The moderator also asked Sheng Keyi about her explanations on “some writers are like soldiers while some are like doctors”. For the former metaphor, Sheng used the former president of Czech Vaclav Havel as an example. Havel was a writer who constantly struggled with his writings. He was always in prison before his death, but he still expressed his opinions through writings, which exerted a great influence on Chinese liberal intellectuals and to the literary world. The Polish poet Herbert Zbigniew, who participated in the general social movement, was another example. He used to said, “I can suffer any difficulty and fight for a better moral order.” Others, like Solzhenitsyn, known as the “conscience of Russia” and Lu Xun from China were also typical examples whose warnings still inspire the deaf to this day.
“But more writers are like doctors, dissecting life, cleaning its wounds and looking for the ills of the society.” Sheng Keyi said, “languages cannot be the tool of resistance, but languages can keep the words pure.” What she can do is to maintain the purity of words and insist on the nature of the literature.
Teresa spoke of Kafka’s metaphor of the circus and the acrobat: an actor who seems to be in the spotlight, but he may not even know what he is doing. Teresa believes writers sometimes share the similar experience – we seem to write for the public but sometimes we will lose ourselves in writings.
Finally, Sheng Keyi mentioned, “a writer is contradictory. Sometimes, you must stay away from the outside world, but you also have to blend into the world.” But some writers are different. They only need a library.
A reader asked the two writers whether translations would restrict the spread of literatures. Sheng Keyi said, “in addition to trust, there is nothing left.” If we don’t trust the translator, but still looking forward to its publishing, it is absolutely a contradiction. But after she learned English, she felt that the more you know about a language, more difficult you would feel the translation is. So now she is more tolerant to the translations, except some obvious mistakes or some key information which cannot be changed. In her opinion, if the translation has an obvious mistake, clear and natural semantics will become stiff, which will be difficult for readers to understand, and that will make authors sad.

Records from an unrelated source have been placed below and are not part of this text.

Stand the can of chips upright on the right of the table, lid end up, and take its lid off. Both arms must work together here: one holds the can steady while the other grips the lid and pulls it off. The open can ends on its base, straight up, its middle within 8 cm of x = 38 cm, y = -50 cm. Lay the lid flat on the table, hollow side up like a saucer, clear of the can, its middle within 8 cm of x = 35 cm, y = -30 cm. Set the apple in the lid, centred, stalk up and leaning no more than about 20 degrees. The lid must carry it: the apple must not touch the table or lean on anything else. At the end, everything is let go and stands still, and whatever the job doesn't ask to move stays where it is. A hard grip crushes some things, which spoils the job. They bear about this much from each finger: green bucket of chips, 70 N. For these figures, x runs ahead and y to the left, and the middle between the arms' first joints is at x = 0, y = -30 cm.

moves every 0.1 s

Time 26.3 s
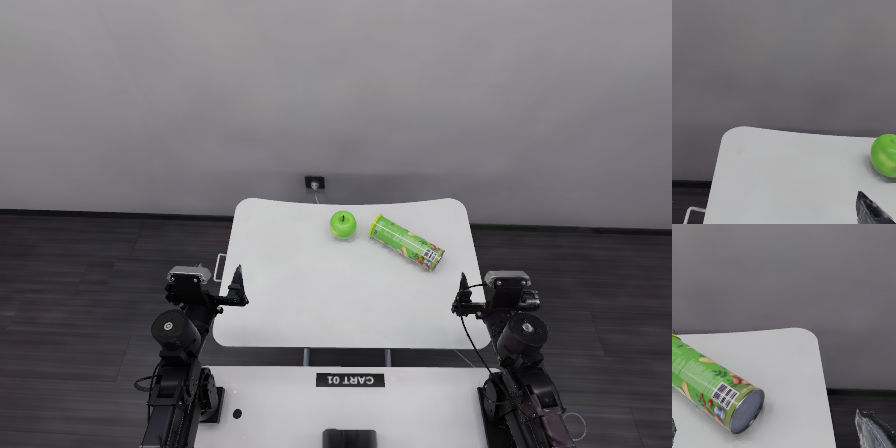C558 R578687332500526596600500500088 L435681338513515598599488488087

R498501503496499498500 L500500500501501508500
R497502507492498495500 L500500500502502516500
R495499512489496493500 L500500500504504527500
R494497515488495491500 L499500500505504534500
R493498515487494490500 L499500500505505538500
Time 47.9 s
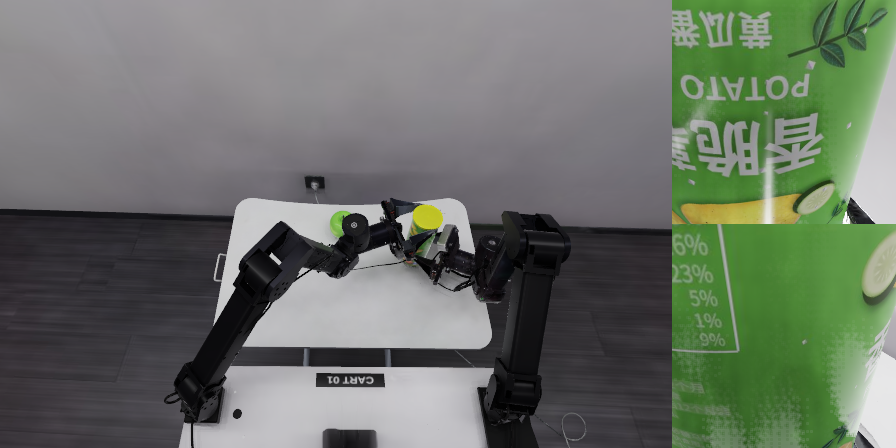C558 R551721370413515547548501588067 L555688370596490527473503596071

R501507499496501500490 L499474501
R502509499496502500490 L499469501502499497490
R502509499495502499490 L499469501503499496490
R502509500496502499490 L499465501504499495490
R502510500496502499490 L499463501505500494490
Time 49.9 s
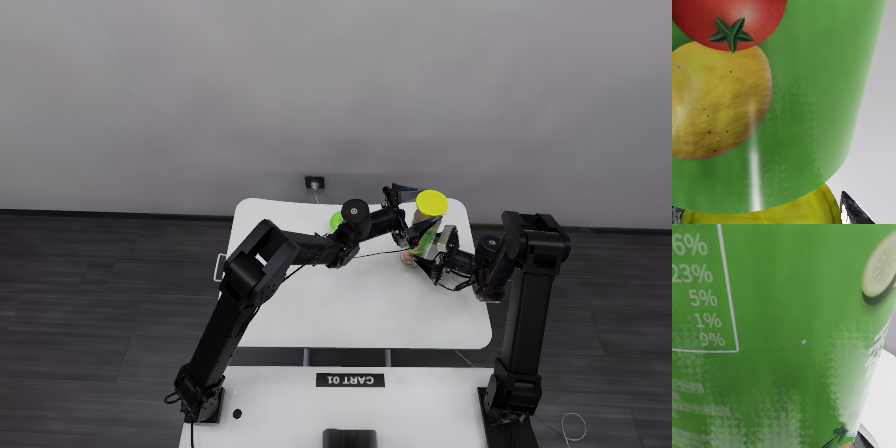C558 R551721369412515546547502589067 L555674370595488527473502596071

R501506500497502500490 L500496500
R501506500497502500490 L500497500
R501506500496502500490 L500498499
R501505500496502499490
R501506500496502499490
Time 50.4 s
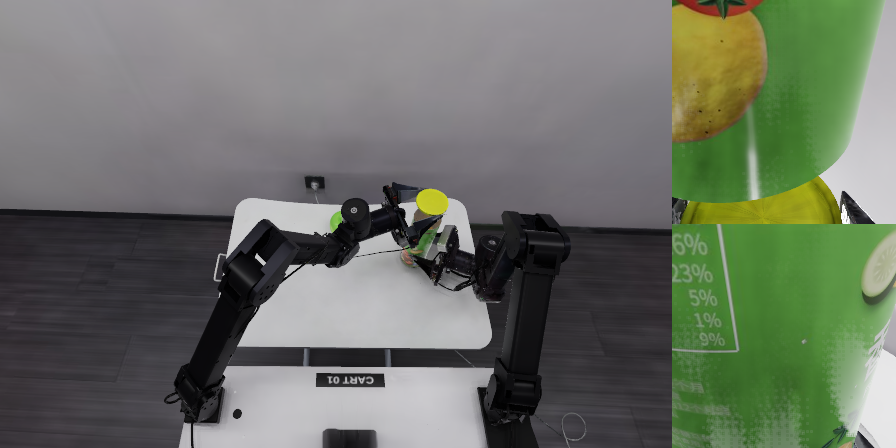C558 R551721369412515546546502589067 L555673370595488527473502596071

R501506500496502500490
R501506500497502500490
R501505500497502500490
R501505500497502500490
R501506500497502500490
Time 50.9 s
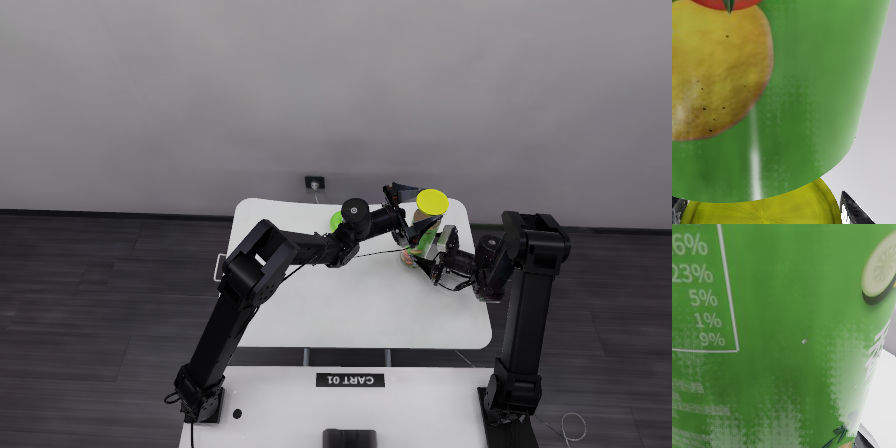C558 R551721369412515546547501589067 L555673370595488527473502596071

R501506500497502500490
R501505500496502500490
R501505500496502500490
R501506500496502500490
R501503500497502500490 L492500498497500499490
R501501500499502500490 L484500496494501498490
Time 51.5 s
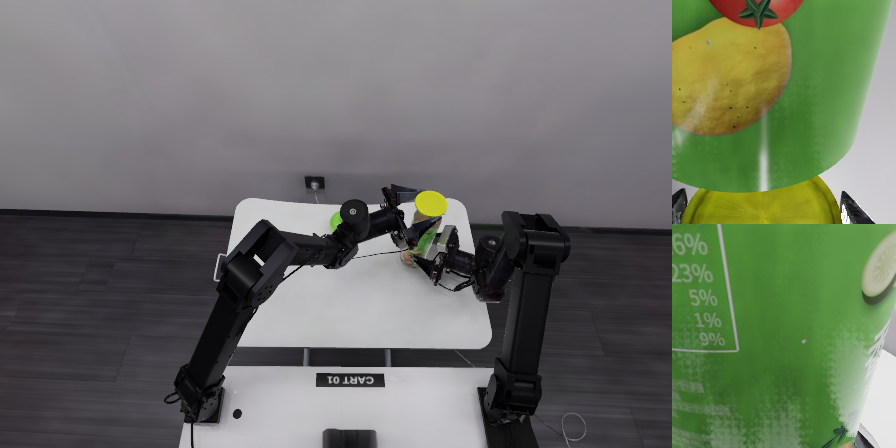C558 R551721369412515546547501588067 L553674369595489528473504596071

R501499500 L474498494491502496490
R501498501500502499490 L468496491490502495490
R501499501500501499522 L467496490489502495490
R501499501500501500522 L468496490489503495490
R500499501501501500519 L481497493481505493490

The China-Europe International Literary Festival has been held for 4 years. Every year, the Chinese writers, together with the writers from Europe, discussed a variety of topics on life and society. Once more, in the 5th China-Europe International Literary Festival, excellent Chinese writers and the writers from 27 European countries will continue the literary conversation between China and Europe.
At the end of the event, both of the writers showed their satisfaction to the conversation, and extended their greetings to each other. They also expressed their expectations for the world bac to normal as soon as possible after the pandemic, and they hoped writers could shoulder their own responsibilities.